項目名所属ノードオリジナルのデフォルト値 (推定)現在設定している値設定変更の理由
map_update_intervalslam_toolbox5.0 s5.0 s以前は2.0sに短縮していたが、CPU負荷が高く処理落ちの原因となっていたため、標準値に戻して負荷を下げた。
transform_timeoutslam_toolbox0.2 s0.5 sMQTT/Wi-Fi経由でのデータ到着ジッター(揺らぎ)を許容し、TF変換エラーによる地図作成中断を防ぐため。
minimum_time_intervalslam_toolbox0.0 s (制限なし)0.5 s【負荷対策】 スキャンデータが高速に来ても、最低0.5秒は間隔を空けて処理することで、PCの計算リソースを節約する。
max_laser_rangeslam_toolbox20.0 m (可変)12.0 m使用している LiDAR (RPLidar A1) の計測限界距離に合わせ、無効な遠方データを計算から除外するため。

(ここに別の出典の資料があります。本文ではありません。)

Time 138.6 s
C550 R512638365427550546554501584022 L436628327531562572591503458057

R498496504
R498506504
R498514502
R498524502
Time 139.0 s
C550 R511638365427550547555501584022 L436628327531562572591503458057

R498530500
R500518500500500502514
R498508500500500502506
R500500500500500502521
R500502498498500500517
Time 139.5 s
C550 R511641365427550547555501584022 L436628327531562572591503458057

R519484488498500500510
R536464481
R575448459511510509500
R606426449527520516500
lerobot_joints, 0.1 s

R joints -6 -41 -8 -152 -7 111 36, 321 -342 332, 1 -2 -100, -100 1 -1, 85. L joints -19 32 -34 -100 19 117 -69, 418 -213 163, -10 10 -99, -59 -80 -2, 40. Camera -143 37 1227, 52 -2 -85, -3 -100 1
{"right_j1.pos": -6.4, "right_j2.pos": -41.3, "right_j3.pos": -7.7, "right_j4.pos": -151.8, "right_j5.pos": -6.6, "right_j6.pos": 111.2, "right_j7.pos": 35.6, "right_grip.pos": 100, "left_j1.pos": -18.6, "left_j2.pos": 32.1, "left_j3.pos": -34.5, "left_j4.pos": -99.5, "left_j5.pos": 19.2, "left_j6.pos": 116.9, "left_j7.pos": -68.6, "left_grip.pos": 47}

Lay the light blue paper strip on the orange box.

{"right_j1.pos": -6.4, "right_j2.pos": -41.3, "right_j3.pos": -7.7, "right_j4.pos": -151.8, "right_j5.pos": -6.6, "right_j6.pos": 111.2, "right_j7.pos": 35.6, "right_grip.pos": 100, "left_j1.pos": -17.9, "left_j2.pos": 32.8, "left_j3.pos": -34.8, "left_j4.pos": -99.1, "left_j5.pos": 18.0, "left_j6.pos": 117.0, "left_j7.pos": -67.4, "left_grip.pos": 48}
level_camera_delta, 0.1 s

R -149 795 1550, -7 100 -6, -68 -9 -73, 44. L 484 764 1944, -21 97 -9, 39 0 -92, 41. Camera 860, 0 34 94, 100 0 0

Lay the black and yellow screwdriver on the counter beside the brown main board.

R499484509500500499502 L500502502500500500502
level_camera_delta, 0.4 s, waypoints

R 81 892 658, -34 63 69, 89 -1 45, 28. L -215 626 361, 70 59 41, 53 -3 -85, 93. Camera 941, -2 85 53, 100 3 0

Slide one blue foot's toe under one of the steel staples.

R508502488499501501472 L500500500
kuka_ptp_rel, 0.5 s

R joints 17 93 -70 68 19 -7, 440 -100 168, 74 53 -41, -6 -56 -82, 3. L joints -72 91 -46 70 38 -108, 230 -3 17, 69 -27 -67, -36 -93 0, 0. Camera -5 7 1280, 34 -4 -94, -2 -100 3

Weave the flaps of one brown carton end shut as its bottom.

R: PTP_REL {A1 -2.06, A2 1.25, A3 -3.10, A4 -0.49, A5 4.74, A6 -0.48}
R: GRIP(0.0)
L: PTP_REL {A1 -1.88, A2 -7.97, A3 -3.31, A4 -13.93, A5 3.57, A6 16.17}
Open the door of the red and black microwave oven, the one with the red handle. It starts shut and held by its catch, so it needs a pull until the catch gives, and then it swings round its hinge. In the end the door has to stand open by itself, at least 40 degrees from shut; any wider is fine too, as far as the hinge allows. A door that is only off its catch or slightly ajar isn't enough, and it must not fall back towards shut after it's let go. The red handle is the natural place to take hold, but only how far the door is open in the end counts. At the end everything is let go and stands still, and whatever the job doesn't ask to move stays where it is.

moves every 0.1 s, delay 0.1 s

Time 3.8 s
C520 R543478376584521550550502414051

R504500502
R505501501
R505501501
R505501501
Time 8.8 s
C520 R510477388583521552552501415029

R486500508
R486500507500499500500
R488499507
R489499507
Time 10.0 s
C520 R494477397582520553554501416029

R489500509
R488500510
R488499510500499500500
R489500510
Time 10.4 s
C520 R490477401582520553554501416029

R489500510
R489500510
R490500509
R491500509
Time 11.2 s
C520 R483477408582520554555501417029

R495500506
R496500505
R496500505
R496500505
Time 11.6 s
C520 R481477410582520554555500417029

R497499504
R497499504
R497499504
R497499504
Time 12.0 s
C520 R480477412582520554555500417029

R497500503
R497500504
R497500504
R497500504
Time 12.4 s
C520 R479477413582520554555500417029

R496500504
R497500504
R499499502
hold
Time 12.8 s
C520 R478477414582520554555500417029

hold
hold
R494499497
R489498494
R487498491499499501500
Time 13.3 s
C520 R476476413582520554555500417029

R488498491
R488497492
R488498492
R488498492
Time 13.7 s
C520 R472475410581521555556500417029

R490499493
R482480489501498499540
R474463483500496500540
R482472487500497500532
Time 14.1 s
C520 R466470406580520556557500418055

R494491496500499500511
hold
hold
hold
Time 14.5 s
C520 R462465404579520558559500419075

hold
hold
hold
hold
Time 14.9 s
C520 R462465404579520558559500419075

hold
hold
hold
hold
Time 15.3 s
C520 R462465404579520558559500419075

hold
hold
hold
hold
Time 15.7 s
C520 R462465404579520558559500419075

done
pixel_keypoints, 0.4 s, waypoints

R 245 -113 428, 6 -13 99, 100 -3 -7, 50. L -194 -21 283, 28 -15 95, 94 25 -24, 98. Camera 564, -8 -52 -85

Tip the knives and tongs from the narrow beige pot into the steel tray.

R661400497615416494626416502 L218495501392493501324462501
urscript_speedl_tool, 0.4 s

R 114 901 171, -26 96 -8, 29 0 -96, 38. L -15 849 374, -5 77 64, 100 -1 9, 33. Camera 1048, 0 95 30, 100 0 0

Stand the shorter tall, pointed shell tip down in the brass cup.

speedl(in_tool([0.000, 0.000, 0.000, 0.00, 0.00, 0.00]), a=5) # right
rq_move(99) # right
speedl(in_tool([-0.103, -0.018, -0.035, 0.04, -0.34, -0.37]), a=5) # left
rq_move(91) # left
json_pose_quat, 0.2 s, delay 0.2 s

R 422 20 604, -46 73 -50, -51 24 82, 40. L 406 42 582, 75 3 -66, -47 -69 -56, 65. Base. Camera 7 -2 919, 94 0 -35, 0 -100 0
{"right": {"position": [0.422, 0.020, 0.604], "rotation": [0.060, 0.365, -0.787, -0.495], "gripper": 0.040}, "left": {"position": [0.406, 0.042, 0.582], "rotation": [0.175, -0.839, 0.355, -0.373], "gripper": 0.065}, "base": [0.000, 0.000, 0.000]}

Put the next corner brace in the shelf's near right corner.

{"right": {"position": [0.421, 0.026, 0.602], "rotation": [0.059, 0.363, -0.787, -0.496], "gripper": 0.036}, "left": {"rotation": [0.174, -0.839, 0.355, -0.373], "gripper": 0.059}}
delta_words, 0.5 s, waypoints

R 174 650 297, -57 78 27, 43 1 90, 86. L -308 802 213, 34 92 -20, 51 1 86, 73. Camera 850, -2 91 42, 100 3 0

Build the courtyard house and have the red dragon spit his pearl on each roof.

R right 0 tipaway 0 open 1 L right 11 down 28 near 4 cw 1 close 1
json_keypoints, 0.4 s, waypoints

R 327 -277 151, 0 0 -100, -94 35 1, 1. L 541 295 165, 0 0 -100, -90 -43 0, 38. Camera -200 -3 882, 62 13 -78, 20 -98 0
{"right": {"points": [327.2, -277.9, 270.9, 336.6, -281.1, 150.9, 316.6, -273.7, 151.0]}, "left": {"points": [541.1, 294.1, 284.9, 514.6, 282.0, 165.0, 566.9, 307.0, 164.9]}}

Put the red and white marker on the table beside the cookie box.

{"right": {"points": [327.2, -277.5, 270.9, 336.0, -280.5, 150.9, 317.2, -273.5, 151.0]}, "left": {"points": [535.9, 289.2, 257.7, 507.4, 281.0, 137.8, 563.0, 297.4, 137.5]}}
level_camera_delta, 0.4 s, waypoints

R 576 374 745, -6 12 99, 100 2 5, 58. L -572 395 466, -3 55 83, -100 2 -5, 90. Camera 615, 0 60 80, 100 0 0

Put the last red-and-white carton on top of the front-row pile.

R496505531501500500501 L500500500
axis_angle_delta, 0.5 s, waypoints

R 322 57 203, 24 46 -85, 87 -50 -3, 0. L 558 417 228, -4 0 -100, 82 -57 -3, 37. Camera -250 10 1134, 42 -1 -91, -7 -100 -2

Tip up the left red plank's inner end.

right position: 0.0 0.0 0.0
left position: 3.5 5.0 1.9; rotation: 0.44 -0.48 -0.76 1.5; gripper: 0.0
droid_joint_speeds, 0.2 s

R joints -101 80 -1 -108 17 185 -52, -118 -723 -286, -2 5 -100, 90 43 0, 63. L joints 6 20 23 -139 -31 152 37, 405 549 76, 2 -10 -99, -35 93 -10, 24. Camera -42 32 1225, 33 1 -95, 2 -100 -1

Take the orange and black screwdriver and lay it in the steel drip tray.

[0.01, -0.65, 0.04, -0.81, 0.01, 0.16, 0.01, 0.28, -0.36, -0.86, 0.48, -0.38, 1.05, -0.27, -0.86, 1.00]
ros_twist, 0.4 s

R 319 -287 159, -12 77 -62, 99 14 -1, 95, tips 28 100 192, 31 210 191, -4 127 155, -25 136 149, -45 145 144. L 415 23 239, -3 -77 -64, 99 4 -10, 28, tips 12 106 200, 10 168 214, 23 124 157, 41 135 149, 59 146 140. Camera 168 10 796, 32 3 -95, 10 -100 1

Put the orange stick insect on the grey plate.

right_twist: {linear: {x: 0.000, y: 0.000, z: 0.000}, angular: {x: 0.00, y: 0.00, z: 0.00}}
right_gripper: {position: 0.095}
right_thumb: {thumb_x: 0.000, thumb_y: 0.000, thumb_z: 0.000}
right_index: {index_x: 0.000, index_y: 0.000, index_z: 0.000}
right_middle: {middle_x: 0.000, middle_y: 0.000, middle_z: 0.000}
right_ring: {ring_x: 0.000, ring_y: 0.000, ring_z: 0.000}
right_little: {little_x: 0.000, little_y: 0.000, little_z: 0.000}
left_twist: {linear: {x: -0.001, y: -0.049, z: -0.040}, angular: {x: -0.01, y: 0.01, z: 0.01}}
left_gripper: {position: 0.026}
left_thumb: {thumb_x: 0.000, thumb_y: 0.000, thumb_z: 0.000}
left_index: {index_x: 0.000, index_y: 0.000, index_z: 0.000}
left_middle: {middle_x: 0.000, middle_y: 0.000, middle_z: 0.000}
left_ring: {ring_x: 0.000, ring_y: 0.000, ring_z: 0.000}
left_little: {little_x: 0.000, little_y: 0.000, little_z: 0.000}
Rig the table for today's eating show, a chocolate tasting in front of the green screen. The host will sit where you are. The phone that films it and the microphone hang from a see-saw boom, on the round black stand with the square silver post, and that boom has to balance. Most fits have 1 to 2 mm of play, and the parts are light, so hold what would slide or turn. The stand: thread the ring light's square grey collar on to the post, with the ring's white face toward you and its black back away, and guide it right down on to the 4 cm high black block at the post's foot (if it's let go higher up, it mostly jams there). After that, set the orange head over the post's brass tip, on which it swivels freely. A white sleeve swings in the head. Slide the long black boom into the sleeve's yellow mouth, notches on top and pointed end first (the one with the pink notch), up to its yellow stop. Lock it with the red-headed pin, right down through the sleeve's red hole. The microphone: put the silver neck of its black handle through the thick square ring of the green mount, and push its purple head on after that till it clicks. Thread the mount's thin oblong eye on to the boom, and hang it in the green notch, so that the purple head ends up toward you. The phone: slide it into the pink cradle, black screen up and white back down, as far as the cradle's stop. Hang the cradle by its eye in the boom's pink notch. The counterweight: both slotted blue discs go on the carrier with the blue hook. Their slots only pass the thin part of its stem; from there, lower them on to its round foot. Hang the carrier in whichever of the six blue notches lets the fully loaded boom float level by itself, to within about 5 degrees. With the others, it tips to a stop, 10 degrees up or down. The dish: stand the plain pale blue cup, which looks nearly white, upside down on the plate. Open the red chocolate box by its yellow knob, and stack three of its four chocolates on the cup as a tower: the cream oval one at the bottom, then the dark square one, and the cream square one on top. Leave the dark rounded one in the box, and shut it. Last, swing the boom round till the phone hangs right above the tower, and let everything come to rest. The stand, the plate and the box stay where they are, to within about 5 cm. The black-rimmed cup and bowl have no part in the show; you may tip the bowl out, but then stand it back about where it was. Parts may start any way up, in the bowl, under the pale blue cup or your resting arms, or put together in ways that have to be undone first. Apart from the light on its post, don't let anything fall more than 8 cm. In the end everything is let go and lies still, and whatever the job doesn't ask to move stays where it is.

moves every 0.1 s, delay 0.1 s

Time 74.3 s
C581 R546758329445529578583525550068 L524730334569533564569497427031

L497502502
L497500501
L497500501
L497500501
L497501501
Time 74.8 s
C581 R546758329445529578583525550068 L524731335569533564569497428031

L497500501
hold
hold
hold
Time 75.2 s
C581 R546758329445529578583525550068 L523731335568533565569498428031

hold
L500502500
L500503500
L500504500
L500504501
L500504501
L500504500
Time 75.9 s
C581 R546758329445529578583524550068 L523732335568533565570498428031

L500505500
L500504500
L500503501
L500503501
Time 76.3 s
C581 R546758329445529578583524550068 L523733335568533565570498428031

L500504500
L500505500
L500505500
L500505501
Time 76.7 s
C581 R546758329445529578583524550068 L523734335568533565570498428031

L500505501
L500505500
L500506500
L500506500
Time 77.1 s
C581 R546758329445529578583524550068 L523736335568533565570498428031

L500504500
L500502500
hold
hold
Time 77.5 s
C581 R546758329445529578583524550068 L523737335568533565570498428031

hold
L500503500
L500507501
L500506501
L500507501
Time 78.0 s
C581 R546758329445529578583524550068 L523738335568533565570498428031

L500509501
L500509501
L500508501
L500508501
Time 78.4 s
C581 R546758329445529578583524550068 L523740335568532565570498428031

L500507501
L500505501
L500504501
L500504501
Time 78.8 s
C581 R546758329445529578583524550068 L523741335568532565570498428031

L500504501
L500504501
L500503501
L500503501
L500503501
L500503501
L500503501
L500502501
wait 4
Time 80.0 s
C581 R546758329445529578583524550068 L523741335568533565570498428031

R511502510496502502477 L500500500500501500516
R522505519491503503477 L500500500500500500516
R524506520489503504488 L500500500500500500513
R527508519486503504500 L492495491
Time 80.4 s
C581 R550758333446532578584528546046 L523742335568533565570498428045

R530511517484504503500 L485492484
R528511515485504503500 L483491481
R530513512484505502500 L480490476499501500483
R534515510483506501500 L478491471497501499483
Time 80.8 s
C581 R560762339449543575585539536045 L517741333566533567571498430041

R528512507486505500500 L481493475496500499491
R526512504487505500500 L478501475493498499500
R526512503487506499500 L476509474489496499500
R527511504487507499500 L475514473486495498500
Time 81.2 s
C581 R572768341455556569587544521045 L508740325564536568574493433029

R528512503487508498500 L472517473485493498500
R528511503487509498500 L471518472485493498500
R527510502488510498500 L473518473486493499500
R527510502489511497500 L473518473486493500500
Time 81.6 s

stack_size_to_useslam_toolbox40000000 (一部Ver)40000000マップのシリアライズ(保存・変換)時にメモリ不足でクラッシュするのを防ぐため、十分なスタックサイズを明示的に確保。
tf_buffer_durationslam_toolbox30.0 s30.0 sWi-Fi遅延環境下でもループクロージャ(位置補正)計算に必要な過去のTFデータを確実に参照できるようにするため。
odom_frameslam_toolboxodomodomEKF (ekf_node) が出力するフレーム名と厳密に一致させ、高精度なオドメトリを利用するため(明示指定)。
minimum_travel_distanceslam_toolbox0.5 m0.1 m狭い室内での移動を想定し、少し動いただけで細かく地図を更新するようにして、詳細な形状を捉えやすくした。
minimum_travel_headingslam_toolbox0.5 rad0.1 rad回転時の更新頻度を高め、旋回中の形状崩れ(壁の二重化など)を防ぐため。